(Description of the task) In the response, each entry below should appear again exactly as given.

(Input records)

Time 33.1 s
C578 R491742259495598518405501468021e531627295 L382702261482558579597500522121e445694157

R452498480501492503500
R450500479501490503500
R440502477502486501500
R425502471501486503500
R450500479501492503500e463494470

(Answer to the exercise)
Time 33.1 s
C578 R491742259495598518405501468021e531627295 L382702261482558579597500522121e445694157

R452498480501492503500
R450500479501490503500
R440502477502486501500
R425502471501486503500
R450500479501492503500e463494470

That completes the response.